Le piattaforme cloud di dati stanno subendo una rivoluzione
L’incorporazione dell’intelligenza artificiale nelle piattaforme cloud di dati ha segnato un passo avanti significativo nell’elaborazione e nell’analisi dei dati. Google, Salesforce, IBM e AWS hanno guidato questa rivoluzione con progetti come Gemini, Duet AI, Vertex AI, Einstein 1 Platform, Data Cloud Vector Database e watsonx. Queste innovazioni hanno dimostrato l’impegno per il progresso dell’intelligenza artificiale e lo sviluppo di sofisticate soluzioni di gestione dei dati.

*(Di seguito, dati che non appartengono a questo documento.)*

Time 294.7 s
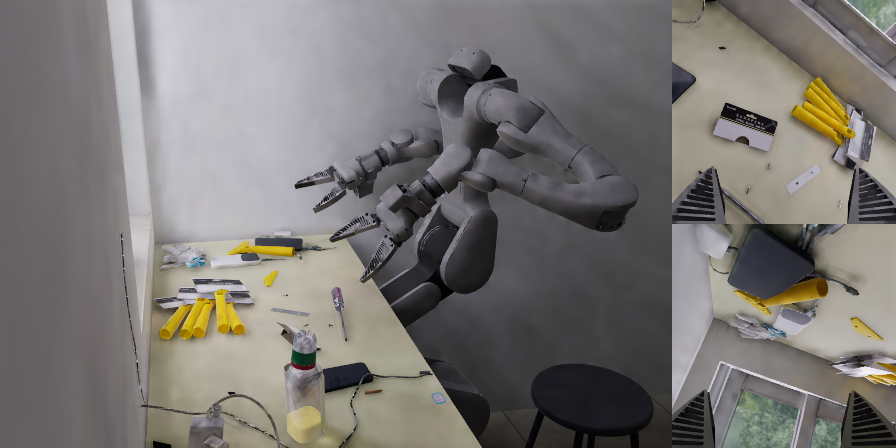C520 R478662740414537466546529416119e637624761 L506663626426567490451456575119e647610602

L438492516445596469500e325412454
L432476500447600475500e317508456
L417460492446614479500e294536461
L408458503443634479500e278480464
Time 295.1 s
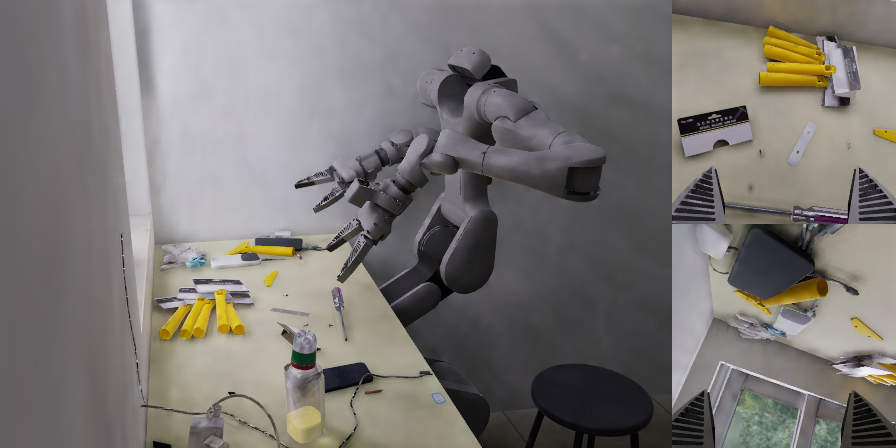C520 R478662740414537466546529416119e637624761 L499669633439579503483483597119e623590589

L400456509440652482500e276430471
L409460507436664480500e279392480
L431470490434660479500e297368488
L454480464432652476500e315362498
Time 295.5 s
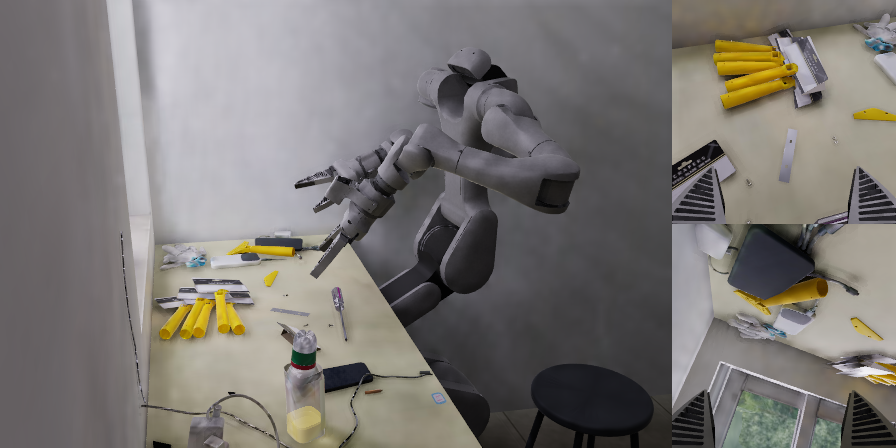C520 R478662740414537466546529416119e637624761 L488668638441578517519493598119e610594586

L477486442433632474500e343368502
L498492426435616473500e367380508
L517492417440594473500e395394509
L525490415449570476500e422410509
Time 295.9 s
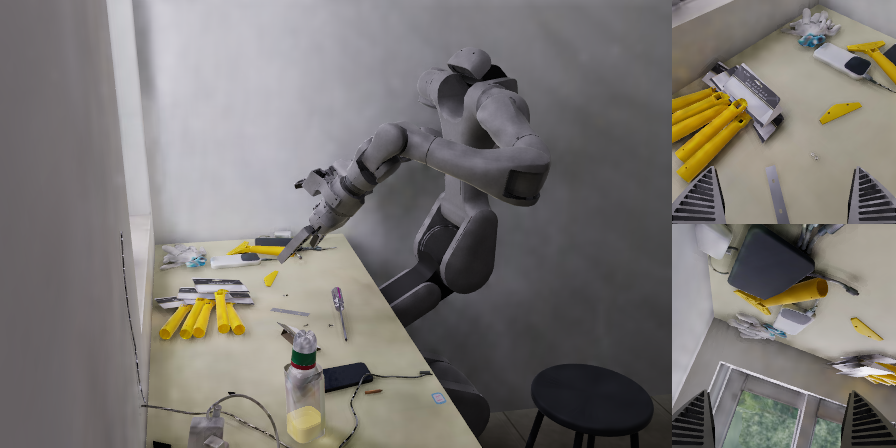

Con la privacy e la sicurezza dei dati al centro dell’attenzione, l’automazione basata sull’intelligenza artificiale è emersa come un attore chiave nella gestione dei processi di conformità e sicurezza informatica. Veeam, Rubrik, Cohesity e Commvault hanno introdotto soluzioni che enfatizzano la resilienza dei dati, il cloud di sicurezza, il rilevamento delle minacce basato sull'intelligenza artificiale e la protezione dei dati basata sull'intelligenza artificiale. L’attenzione si è spostata verso la garanzia di un rapido recupero dei dati e un monitoraggio proattivo per mitigare i rischi di violazione dei dati e minacce informatiche.
Trasformazioni degne di nota nella tecnologia dei database
I progressi nell’integrazione di AI e ML hanno trasformato la tecnologia dei database. La ricerca vettoriale AI di Oracle nel database 23c ha semplificato le interazioni, mentre MongoDB ha introdotto funzionalità di crittografia interrogabili. Collaborazioni come AWS e IBM che integrano Amazon Relational Database Service con IBM Db2 hanno mostrato la tendenza delle aziende a formare ecosistemi integrati per opzioni di storage scalabili e diversificate.

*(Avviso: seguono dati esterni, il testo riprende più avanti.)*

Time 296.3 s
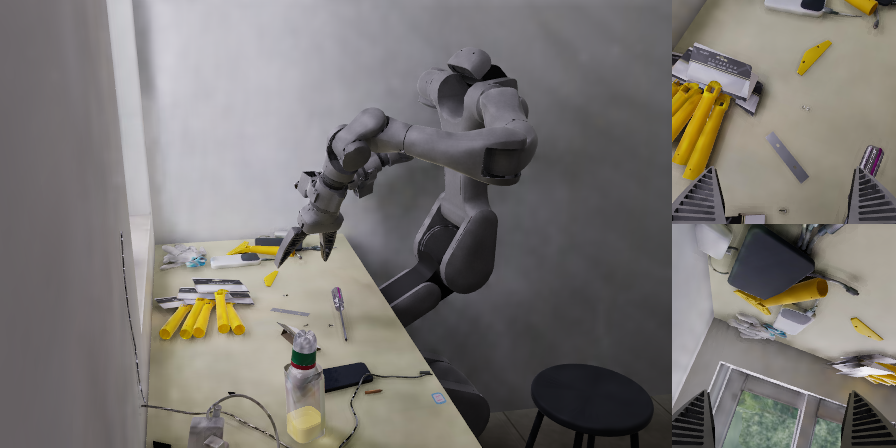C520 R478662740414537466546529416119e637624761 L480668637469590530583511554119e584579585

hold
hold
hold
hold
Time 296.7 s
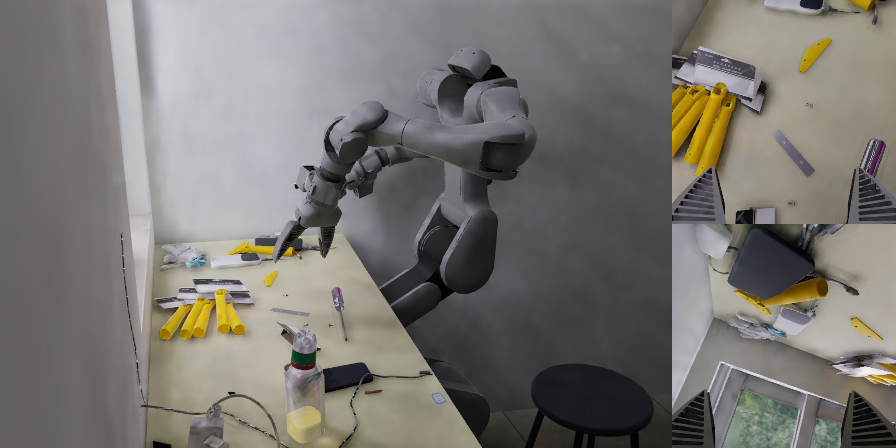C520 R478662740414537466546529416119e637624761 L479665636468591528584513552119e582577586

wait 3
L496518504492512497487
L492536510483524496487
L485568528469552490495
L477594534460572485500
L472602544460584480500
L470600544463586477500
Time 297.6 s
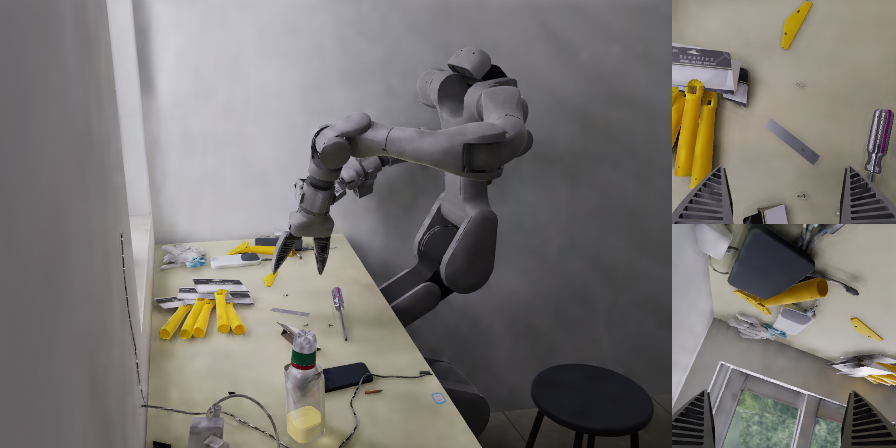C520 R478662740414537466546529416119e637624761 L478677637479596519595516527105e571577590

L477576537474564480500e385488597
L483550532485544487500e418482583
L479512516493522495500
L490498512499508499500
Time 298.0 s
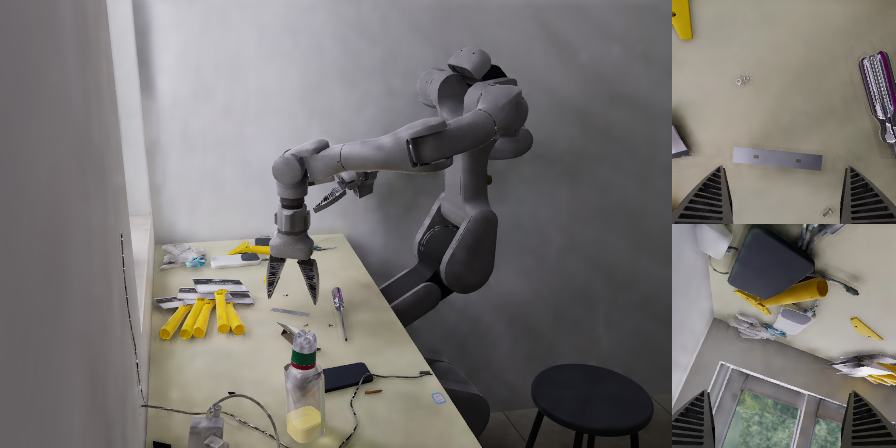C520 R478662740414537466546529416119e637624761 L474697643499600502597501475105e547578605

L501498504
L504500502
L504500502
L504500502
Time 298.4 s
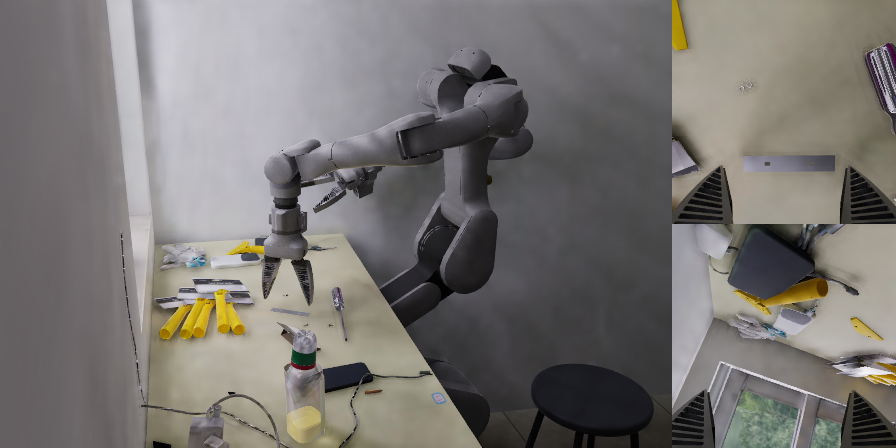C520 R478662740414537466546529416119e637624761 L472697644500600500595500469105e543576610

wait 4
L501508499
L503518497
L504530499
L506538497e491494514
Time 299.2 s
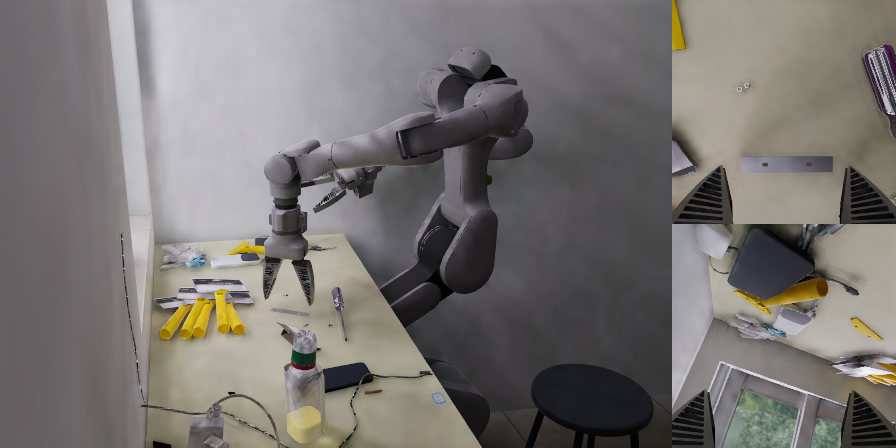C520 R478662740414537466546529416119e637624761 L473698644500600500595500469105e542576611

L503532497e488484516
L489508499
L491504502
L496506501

Le tecnologie di intelligenza artificiale generativa hanno svolto un ruolo cruciale nel migliorare le capacità di integrazione dei dati. Super iPaaS di Software AG, le funzionalità generative abilitate all'intelligenza artificiale di Cloudera e la piattaforma cloud di gestione intelligente dei dati di Informatica hanno esemplificato il passaggio del settore verso l'adozione di architetture data Lake house. Queste architetture combinano data lake e data warehouse, affrontando le sfide legate alla gestione di tipi di dati grandi e diversificati in diversi settori.
Navigare nel futuro basato sui dati nel 2024
In quest’era guidata dall’intelligenza artificiale , il tema che emerge è l’importanza fondamentale dei dati per le imprese. Il successo dell’intelligenza artificiale dipende dalla qualità dei dati che elabora. Con l’avanzare della tecnologia AI e il miglioramento della qualità dei dati, la relazione simbiotica tra personalizzazione basata sull’intelligenza artificiale e coinvolgimento del cliente diventa una pietra angolare della moderna strategia aziendale. L’enfasi sulla qualità dei dati è fondamentale per migliorare le prestazioni dell’IA, ponendo le basi per un 2024 in cui l’accuratezza e la pertinenza dei dati saranno al centro dell’attenzione, garantendo insight affidabili sull’IA. Mentre ci avviciniamo al 2024, come possono le aziende garantire l’accuratezza e la pertinenza dei propri dati per massimizzare il potenziale dell’intelligenza artificiale generativa nel fornire insight affidabili e migliorare il coinvolgimento dei clienti?